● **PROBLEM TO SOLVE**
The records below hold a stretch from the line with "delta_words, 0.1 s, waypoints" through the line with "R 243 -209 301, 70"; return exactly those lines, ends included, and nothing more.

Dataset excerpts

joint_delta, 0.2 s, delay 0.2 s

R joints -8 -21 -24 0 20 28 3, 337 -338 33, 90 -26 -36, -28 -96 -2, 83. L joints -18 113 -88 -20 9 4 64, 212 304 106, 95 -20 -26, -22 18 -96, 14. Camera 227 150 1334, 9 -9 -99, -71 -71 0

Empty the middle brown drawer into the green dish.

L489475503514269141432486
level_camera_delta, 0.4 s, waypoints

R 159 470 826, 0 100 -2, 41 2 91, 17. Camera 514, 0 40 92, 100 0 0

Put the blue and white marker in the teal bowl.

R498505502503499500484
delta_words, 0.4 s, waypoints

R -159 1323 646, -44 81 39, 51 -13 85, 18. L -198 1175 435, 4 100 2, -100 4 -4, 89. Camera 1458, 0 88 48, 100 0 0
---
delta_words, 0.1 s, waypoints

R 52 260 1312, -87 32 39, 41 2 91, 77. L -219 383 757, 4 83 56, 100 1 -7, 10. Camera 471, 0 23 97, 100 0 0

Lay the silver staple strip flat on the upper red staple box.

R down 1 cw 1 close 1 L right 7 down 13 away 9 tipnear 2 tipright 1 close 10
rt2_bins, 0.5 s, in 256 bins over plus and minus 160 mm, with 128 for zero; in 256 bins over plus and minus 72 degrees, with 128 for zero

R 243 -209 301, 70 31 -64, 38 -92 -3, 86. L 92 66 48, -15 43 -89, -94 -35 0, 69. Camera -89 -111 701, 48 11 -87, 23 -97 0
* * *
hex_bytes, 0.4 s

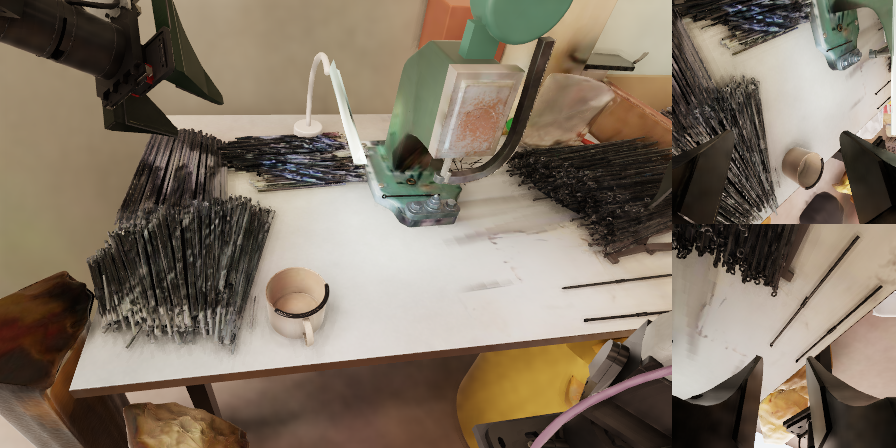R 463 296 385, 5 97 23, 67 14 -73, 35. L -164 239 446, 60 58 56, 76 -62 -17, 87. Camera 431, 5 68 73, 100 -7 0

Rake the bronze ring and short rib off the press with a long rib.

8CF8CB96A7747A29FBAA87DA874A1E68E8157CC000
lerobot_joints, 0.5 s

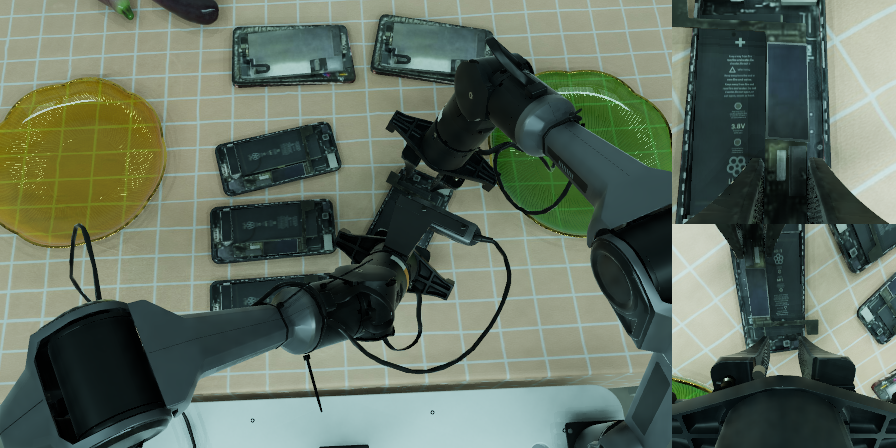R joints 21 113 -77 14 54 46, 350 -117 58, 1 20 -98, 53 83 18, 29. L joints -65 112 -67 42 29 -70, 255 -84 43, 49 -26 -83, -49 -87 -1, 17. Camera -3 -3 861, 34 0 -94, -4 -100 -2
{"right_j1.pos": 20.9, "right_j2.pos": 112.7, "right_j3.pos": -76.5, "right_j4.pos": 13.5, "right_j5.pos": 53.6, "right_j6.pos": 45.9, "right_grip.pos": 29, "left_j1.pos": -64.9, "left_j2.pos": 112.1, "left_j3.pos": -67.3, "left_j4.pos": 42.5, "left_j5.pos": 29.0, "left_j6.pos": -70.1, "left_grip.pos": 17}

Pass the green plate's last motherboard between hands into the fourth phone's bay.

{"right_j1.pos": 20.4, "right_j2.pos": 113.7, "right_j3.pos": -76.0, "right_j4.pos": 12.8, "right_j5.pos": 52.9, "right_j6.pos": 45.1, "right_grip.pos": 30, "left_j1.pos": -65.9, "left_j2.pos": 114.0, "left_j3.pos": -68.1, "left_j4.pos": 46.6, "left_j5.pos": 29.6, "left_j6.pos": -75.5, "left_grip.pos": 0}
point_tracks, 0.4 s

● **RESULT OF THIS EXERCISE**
delta_words, 0.1 s, waypoints

R 52 260 1312, -87 32 39, 41 2 91, 77. L -219 383 757, 4 83 56, 100 1 -7, 10. Camera 471, 0 23 97, 100 0 0

Lay the silver staple strip flat on the upper red staple box.

R down 1 cw 1 close 1 L right 7 down 13 away 9 tipnear 2 tipright 1 close 10
rt2_bins, 0.5 s, in 256 bins over plus and minus 160 mm, with 128 for zero; in 256 bins over plus and minus 72 degrees, with 128 for zero

R 243 -209 301, 70 31 -64, 38 -92 -3, 86. L 92 66 48, -15 43 -89, -94 -35 0, 69. Camera -89 -111 701, 48 11 -87, 23 -97 0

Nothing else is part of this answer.